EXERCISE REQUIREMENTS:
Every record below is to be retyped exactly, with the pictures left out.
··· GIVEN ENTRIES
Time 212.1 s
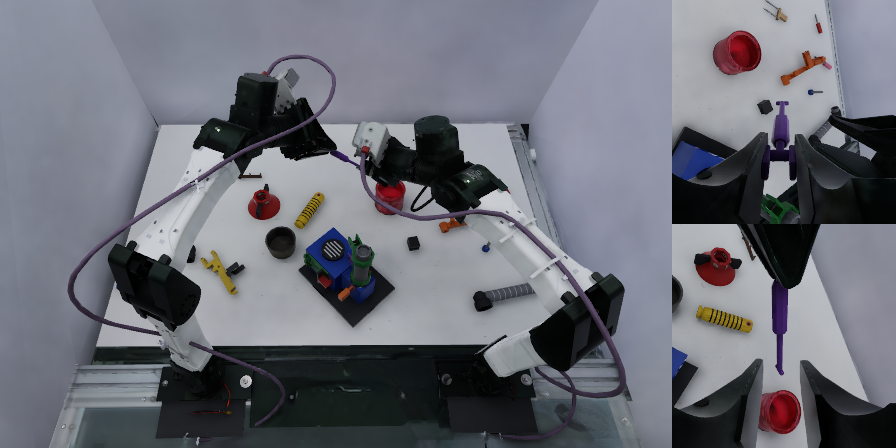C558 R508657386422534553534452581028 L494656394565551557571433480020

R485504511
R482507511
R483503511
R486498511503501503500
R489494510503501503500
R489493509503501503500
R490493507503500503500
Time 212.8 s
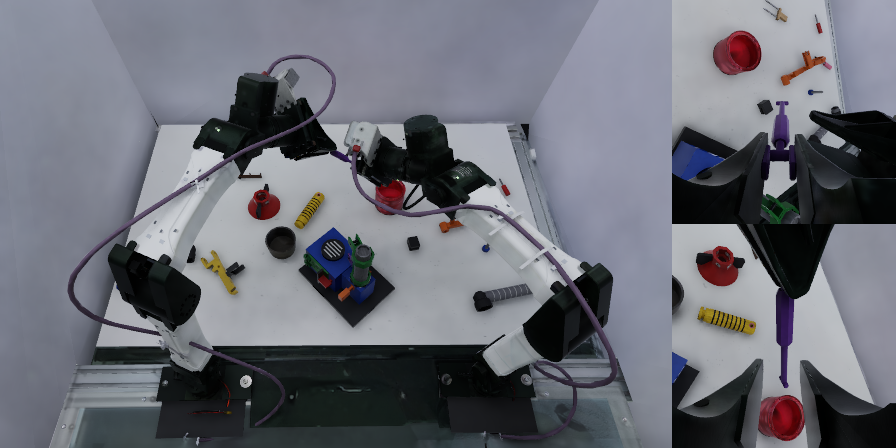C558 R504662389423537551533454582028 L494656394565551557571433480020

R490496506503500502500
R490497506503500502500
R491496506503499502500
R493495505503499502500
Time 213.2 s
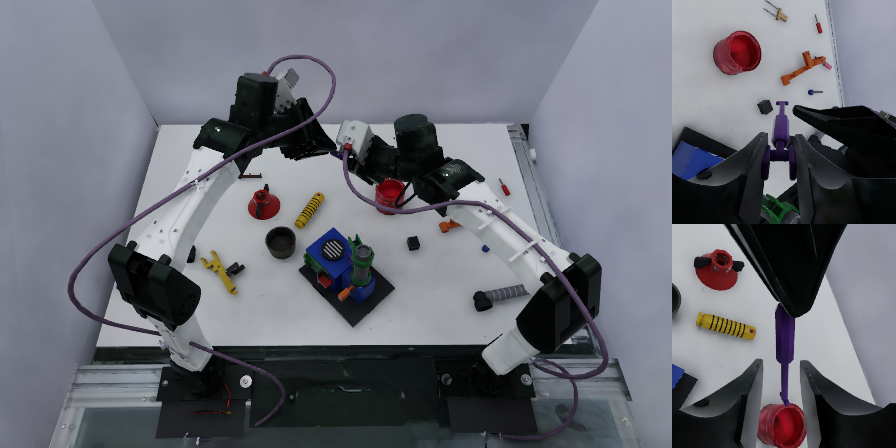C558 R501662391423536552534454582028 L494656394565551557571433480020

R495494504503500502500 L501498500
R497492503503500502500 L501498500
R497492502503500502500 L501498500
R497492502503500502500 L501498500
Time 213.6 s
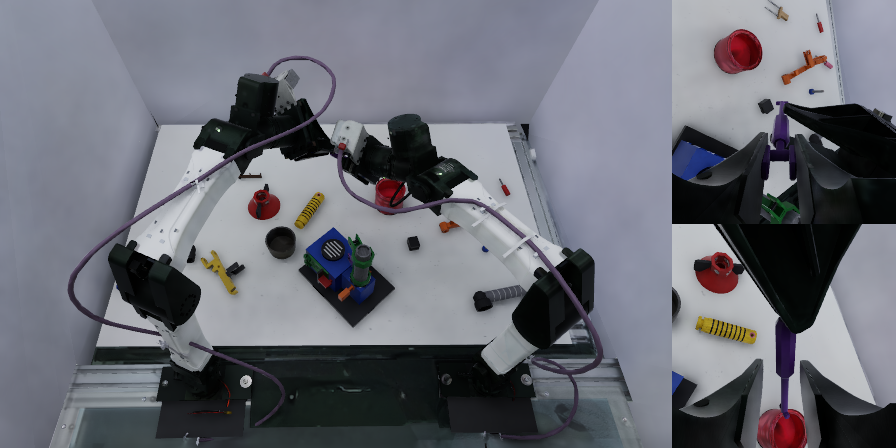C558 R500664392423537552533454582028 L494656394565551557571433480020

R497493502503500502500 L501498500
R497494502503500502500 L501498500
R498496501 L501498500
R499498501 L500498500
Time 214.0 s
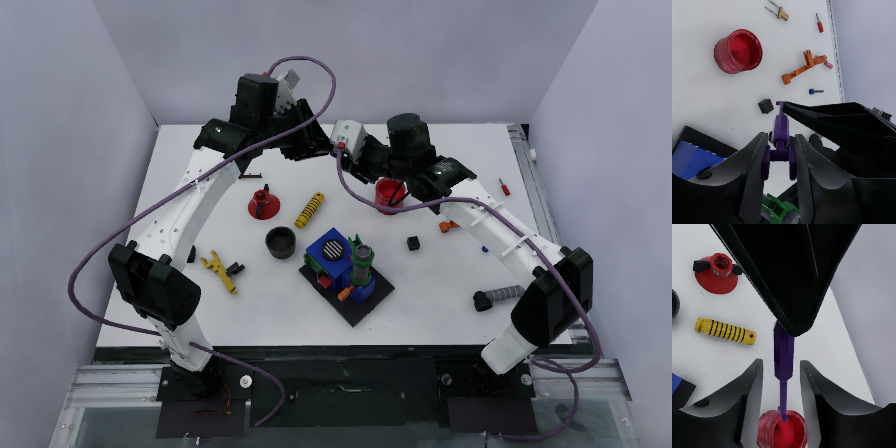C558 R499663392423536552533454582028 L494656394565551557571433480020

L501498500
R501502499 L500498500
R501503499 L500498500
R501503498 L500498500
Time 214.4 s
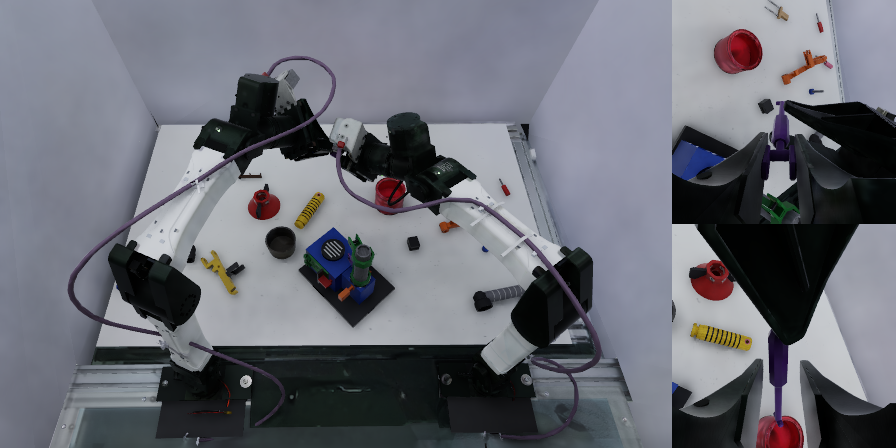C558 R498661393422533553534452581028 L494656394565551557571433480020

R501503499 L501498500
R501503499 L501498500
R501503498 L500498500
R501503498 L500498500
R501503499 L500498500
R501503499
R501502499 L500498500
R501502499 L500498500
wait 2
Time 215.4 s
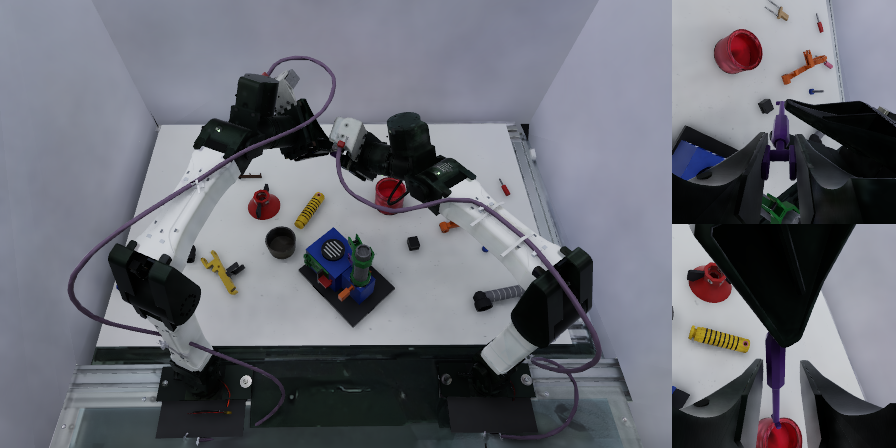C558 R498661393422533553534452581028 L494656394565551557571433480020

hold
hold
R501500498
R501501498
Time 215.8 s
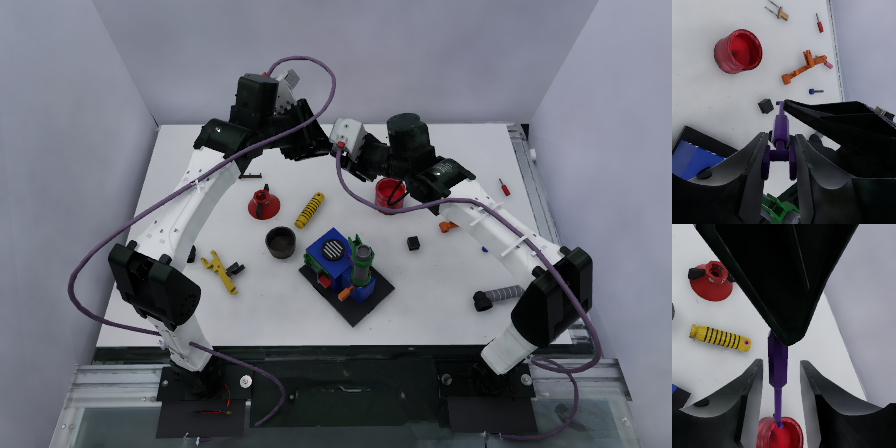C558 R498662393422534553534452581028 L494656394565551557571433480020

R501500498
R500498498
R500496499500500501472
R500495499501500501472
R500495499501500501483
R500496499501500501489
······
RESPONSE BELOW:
Time 212.1 s
C558 R508657386422534553534452581028 L494656394565551557571433480020

R485504511
R482507511
R483503511
R486498511503501503500
R489494510503501503500
R489493509503501503500
R490493507503500503500
Time 212.8 s
C558 R504662389423537551533454582028 L494656394565551557571433480020

R490496506503500502500
R490497506503500502500
R491496506503499502500
R493495505503499502500
Time 213.2 s
C558 R501662391423536552534454582028 L494656394565551557571433480020

R495494504503500502500 L501498500
R497492503503500502500 L501498500
R497492502503500502500 L501498500
R497492502503500502500 L501498500
Time 213.6 s
C558 R500664392423537552533454582028 L494656394565551557571433480020

R497493502503500502500 L501498500
R497494502503500502500 L501498500
R498496501 L501498500
R499498501 L500498500
Time 214.0 s
C558 R499663392423536552533454582028 L494656394565551557571433480020

L501498500
R501502499 L500498500
R501503499 L500498500
R501503498 L500498500
Time 214.4 s
C558 R498661393422533553534452581028 L494656394565551557571433480020

R501503499 L501498500
R501503499 L501498500
R501503498 L500498500
R501503498 L500498500
R501503499 L500498500
R501503499
R501502499 L500498500
R501502499 L500498500
wait 2
Time 215.4 s
C558 R498661393422533553534452581028 L494656394565551557571433480020

hold
hold
R501500498
R501501498
Time 215.8 s
C558 R498662393422534553534452581028 L494656394565551557571433480020

R501500498
R500498498
R500496499500500501472
R500495499501500501472
R500495499501500501483
R500496499501500501489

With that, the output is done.